In the undated note, Salinas claimed to be “fully responsible’’ for all transactions, correspondence and sales activities of his J. David Group, which the SEC sued yesterday over allegations it ran a Ponzi scheme that sold fake bonds.
“I had total authority,’’ according to the note. The firm’s employees “performed their duties with unknowing consequences,’’ Salinas purportedly wrote, according to the court filing.
Salinas, through his companies Select Asset Management and J. David Group, defrauded investors of more than $50 million beginning in 2004, the SEC said in its complaint. The agency also sued Brian A. Bjork, chief investment officer of Select Asset.
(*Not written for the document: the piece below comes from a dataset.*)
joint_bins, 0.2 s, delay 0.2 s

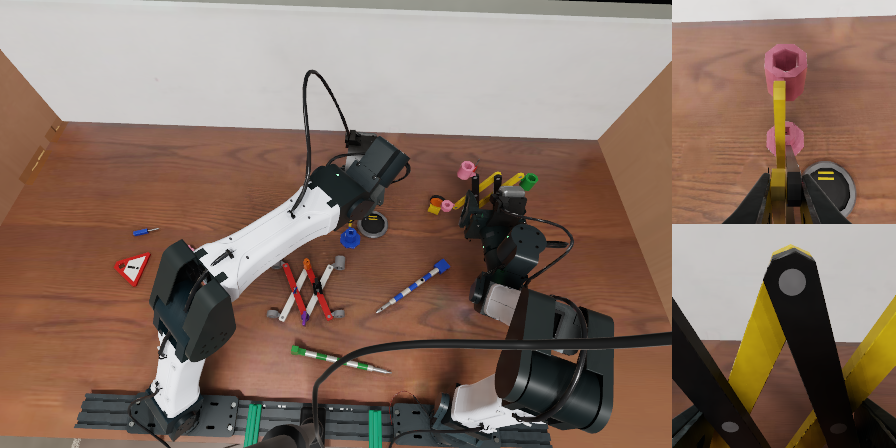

“Bjork and Salinas promised investors safe, fixed-income by investing in highly rated corporate and other bonds with annual yields up to 9 percent,” the SEC said. “In reality, the J. David Group corporate bond offering was bogus.”
The investors included college basketball coaches Lute Olson, former coach at the University of Arizona, and Scott Drew, coach at Baylor University. Salinas was a founder of an elite high school summer basketball program in Houston and a donor to college sports programs.
“I’ve invested with David and he’s been a friend for a while,” Olson said in a July 20 statement after Salinas died. “But I did not invest money until after I had retired from coaching.”
‘I, like many coaches and other individuals, did invest with Mr. Salinas with the only intent being able to provide long-term financial security for my family,” Drew said in a statement.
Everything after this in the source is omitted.